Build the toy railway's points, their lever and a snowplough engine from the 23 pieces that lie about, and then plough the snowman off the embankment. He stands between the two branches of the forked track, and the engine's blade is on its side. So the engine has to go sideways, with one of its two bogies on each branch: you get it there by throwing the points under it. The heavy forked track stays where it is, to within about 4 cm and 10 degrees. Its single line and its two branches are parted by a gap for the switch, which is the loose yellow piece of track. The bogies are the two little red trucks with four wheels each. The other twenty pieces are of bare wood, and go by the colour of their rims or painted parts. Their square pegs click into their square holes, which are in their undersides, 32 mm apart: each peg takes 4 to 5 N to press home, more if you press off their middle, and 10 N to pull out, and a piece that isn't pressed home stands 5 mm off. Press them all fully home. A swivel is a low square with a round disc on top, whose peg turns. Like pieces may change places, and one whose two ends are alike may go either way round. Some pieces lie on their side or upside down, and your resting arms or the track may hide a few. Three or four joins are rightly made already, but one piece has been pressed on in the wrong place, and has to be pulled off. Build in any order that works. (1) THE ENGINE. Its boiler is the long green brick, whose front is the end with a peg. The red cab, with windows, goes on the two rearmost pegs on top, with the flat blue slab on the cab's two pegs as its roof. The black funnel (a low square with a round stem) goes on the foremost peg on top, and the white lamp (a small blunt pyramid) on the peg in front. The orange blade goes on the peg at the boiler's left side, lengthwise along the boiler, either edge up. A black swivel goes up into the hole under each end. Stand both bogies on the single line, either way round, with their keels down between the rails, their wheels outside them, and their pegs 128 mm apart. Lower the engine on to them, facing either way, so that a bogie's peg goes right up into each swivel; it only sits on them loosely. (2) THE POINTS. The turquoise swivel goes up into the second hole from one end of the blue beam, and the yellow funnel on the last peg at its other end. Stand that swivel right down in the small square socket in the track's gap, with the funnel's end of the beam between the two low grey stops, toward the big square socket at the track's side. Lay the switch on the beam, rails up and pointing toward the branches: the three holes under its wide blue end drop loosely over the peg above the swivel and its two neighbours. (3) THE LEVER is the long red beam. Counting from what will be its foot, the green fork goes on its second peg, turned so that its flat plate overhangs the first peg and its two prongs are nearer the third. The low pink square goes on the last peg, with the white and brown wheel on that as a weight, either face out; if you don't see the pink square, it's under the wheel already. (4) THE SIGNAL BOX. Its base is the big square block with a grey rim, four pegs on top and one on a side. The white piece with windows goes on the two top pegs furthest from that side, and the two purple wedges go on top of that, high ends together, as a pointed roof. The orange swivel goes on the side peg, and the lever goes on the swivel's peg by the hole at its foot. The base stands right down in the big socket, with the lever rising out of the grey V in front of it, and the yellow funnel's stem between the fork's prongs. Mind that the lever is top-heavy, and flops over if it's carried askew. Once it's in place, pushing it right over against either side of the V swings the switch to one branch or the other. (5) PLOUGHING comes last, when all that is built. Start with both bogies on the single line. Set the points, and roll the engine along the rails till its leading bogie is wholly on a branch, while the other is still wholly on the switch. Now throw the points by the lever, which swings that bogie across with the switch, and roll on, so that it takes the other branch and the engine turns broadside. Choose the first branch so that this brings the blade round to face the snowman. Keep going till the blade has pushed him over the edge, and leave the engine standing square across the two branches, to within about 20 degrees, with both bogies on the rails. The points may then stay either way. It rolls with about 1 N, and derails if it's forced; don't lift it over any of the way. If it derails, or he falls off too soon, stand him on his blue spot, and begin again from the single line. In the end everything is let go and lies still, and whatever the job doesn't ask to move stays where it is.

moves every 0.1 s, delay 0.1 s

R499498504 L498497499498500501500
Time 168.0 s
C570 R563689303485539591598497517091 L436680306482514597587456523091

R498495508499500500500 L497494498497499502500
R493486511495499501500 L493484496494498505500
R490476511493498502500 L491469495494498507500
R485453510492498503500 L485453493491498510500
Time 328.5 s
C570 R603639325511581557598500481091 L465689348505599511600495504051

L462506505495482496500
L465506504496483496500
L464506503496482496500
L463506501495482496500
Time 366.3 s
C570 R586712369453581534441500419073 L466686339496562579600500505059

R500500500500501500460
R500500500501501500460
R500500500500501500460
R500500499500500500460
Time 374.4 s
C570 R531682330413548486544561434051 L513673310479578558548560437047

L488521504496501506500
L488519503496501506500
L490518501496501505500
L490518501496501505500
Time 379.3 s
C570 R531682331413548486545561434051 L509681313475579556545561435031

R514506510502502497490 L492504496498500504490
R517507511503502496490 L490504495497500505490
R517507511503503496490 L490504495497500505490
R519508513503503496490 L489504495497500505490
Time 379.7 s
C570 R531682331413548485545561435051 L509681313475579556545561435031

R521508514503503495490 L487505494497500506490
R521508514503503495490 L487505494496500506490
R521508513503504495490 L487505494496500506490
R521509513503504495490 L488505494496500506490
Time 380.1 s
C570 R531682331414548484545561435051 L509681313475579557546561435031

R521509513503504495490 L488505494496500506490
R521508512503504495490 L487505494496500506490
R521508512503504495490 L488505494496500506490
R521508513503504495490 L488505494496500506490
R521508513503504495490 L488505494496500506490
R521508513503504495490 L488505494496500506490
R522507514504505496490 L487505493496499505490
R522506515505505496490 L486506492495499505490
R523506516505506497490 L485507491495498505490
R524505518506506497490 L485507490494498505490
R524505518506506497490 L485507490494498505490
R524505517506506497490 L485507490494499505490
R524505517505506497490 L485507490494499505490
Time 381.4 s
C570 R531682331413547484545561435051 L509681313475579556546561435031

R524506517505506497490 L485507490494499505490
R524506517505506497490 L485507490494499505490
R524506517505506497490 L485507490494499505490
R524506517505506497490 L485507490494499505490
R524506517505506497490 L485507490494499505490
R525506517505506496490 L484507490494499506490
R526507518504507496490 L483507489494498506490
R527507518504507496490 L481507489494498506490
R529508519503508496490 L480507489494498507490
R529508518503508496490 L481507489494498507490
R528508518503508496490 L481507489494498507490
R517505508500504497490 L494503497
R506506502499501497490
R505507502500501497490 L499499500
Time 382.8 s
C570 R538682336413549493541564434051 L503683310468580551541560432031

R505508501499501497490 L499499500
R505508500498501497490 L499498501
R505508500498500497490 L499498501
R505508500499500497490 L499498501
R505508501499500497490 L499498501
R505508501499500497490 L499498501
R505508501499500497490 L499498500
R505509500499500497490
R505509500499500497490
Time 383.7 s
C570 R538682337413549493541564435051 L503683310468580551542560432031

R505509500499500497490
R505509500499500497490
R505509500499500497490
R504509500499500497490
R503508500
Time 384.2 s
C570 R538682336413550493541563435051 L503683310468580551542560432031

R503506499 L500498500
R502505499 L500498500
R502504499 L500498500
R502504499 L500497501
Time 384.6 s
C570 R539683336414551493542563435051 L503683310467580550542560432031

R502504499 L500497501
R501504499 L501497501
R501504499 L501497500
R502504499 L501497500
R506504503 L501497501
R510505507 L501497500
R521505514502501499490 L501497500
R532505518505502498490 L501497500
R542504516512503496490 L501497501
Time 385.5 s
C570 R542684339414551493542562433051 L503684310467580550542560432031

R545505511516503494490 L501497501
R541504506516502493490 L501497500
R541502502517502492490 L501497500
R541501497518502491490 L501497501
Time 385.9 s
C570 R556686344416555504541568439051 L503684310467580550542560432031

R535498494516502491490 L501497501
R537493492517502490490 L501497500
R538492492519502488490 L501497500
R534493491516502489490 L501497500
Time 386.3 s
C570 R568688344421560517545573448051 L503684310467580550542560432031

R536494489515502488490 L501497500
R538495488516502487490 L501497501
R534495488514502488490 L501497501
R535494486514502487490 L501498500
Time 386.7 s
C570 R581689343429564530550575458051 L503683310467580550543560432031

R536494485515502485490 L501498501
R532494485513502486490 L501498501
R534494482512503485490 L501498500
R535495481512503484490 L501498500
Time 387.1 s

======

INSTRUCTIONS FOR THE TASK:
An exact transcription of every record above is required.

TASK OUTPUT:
Build the toy railway's points, their lever and a snowplough engine from the 23 pieces that lie about, and then plough the snowman off the embankment. He stands between the two branches of the forked track, and the engine's blade is on its side. So the engine has to go sideways, with one of its two bogies on each branch: you get it there by throwing the points under it. The heavy forked track stays where it is, to within about 4 cm and 10 degrees. Its single line and its two branches are parted by a gap for the switch, which is the loose yellow piece of track. The bogies are the two little red trucks with four wheels each. The other twenty pieces are of bare wood, and go by the colour of their rims or painted parts. Their square pegs click into their square holes, which are in their undersides, 32 mm apart: each peg takes 4 to 5 N to press home, more if you press off their middle, and 10 N to pull out, and a piece that isn't pressed home stands 5 mm off. Press them all fully home. A swivel is a low square with a round disc on top, whose peg turns. Like pieces may change places, and one whose two ends are alike may go either way round. Some pieces lie on their side or upside down, and your resting arms or the track may hide a few. Three or four joins are rightly made already, but one piece has been pressed on in the wrong place, and has to be pulled off. Build in any order that works. (1) THE ENGINE. Its boiler is the long green brick, whose front is the end with a peg. The red cab, with windows, goes on the two rearmost pegs on top, with the flat blue slab on the cab's two pegs as its roof. The black funnel (a low square with a round stem) goes on the foremost peg on top, and the white lamp (a small blunt pyramid) on the peg in front. The orange blade goes on the peg at the boiler's left side, lengthwise along the boiler, either edge up. A black swivel goes up into the hole under each end. Stand both bogies on the single line, either way round, with their keels down between the rails, their wheels outside them, and their pegs 128 mm apart. Lower the engine on to them, facing either way, so that a bogie's peg goes right up into each swivel; it only sits on them loosely. (2) THE POINTS. The turquoise swivel goes up into the second hole from one end of the blue beam, and the yellow funnel on the last peg at its other end. Stand that swivel right down in the small square socket in the track's gap, with the funnel's end of the beam between the two low grey stops, toward the big square socket at the track's side. Lay the switch on the beam, rails up and pointing toward the branches: the three holes under its wide blue end drop loosely over the peg above the swivel and its two neighbours. (3) THE LEVER is the long red beam. Counting from what will be its foot, the green fork goes on its second peg, turned so that its flat plate overhangs the first peg and its two prongs are nearer the third. The low pink square goes on the last peg, with the white and brown wheel on that as a weight, either face out; if you don't see the pink square, it's under the wheel already. (4) THE SIGNAL BOX. Its base is the big square block with a grey rim, four pegs on top and one on a side. The white piece with windows goes on the two top pegs furthest from that side, and the two purple wedges go on top of that, high ends together, as a pointed roof. The orange swivel goes on the side peg, and the lever goes on the swivel's peg by the hole at its foot. The base stands right down in the big socket, with the lever rising out of the grey V in front of it, and the yellow funnel's stem between the fork's prongs. Mind that the lever is top-heavy, and flops over if it's carried askew. Once it's in place, pushing it right over against either side of the V swings the switch to one branch or the other. (5) PLOUGHING comes last, when all that is built. Start with both bogies on the single line. Set the points, and roll the engine along the rails till its leading bogie is wholly on a branch, while the other is still wholly on the switch. Now throw the points by the lever, which swings that bogie across with the switch, and roll on, so that it takes the other branch and the engine turns broadside. Choose the first branch so that this brings the blade round to face the snowman. Keep going till the blade has pushed him over the edge, and leave the engine standing square across the two branches, to within about 20 degrees, with both bogies on the rails. The points may then stay either way. It rolls with about 1 N, and derails if it's forced; don't lift it over any of the way. If it derails, or he falls off too soon, stand him on his blue spot, and begin again from the single line. In the end everything is let go and lies still, and whatever the job doesn't ask to move stays where it is.

moves every 0.1 s, delay 0.1 s

R499498504 L498497499498500501500
Time 168.0 s
C570 R563689303485539591598497517091 L436680306482514597587456523091

R498495508499500500500 L497494498497499502500
R493486511495499501500 L493484496494498505500
R490476511493498502500 L491469495494498507500
R485453510492498503500 L485453493491498510500
Time 328.5 s
C570 R603639325511581557598500481091 L465689348505599511600495504051

L462506505495482496500
L465506504496483496500
L464506503496482496500
L463506501495482496500
Time 366.3 s
C570 R586712369453581534441500419073 L466686339496562579600500505059

R500500500500501500460
R500500500501501500460
R500500500500501500460
R500500499500500500460
Time 374.4 s
C570 R531682330413548486544561434051 L513673310479578558548560437047

L488521504496501506500
L488519503496501506500
L490518501496501505500
L490518501496501505500
Time 379.3 s
C570 R531682331413548486545561434051 L509681313475579556545561435031

R514506510502502497490 L492504496498500504490
R517507511503502496490 L490504495497500505490
R517507511503503496490 L490504495497500505490
R519508513503503496490 L489504495497500505490
Time 379.7 s
C570 R531682331413548485545561435051 L509681313475579556545561435031

R521508514503503495490 L487505494497500506490
R521508514503503495490 L487505494496500506490
R521508513503504495490 L487505494496500506490
R521509513503504495490 L488505494496500506490
Time 380.1 s
C570 R531682331414548484545561435051 L509681313475579557546561435031

R521509513503504495490 L488505494496500506490
R521508512503504495490 L487505494496500506490
R521508512503504495490 L488505494496500506490
R521508513503504495490 L488505494496500506490
R521508513503504495490 L488505494496500506490
R521508513503504495490 L488505494496500506490
R522507514504505496490 L487505493496499505490
R522506515505505496490 L486506492495499505490
R523506516505506497490 L485507491495498505490
R524505518506506497490 L485507490494498505490
R524505518506506497490 L485507490494498505490
R524505517506506497490 L485507490494499505490
R524505517505506497490 L485507490494499505490
Time 381.4 s
C570 R531682331413547484545561435051 L509681313475579556546561435031

R524506517505506497490 L485507490494499505490
R524506517505506497490 L485507490494499505490
R524506517505506497490 L485507490494499505490
R524506517505506497490 L485507490494499505490
R524506517505506497490 L485507490494499505490
R525506517505506496490 L484507490494499506490
R526507518504507496490 L483507489494498506490
R527507518504507496490 L481507489494498506490
R529508519503508496490 L480507489494498507490
R529508518503508496490 L481507489494498507490
R528508518503508496490 L481507489494498507490
R517505508500504497490 L494503497
R506506502499501497490
R505507502500501497490 L499499500
Time 382.8 s
C570 R538682336413549493541564434051 L503683310468580551541560432031

R505508501499501497490 L499499500
R505508500498501497490 L499498501
R505508500498500497490 L499498501
R505508500499500497490 L499498501
R505508501499500497490 L499498501
R505508501499500497490 L499498501
R505508501499500497490 L499498500
R505509500499500497490
R505509500499500497490
Time 383.7 s
C570 R538682337413549493541564435051 L503683310468580551542560432031

R505509500499500497490
R505509500499500497490
R505509500499500497490
R504509500499500497490
R503508500
Time 384.2 s
C570 R538682336413550493541563435051 L503683310468580551542560432031

R503506499 L500498500
R502505499 L500498500
R502504499 L500498500
R502504499 L500497501
Time 384.6 s
C570 R539683336414551493542563435051 L503683310467580550542560432031

R502504499 L500497501
R501504499 L501497501
R501504499 L501497500
R502504499 L501497500
R506504503 L501497501
R510505507 L501497500
R521505514502501499490 L501497500
R532505518505502498490 L501497500
R542504516512503496490 L501497501
Time 385.5 s
C570 R542684339414551493542562433051 L503684310467580550542560432031

R545505511516503494490 L501497501
R541504506516502493490 L501497500
R541502502517502492490 L501497500
R541501497518502491490 L501497501
Time 385.9 s
C570 R556686344416555504541568439051 L503684310467580550542560432031

R535498494516502491490 L501497501
R537493492517502490490 L501497500
R538492492519502488490 L501497500
R534493491516502489490 L501497500
Time 386.3 s
C570 R568688344421560517545573448051 L503684310467580550542560432031

R536494489515502488490 L501497500
R538495488516502487490 L501497501
R534495488514502488490 L501497501
R535494486514502487490 L501498500
Time 386.7 s
C570 R581689343429564530550575458051 L503683310467580550543560432031

R536494485515502485490 L501498501
R532494485513502486490 L501498501
R534494482512503485490 L501498500
R535495481512503484490 L501498500
Time 387.1 s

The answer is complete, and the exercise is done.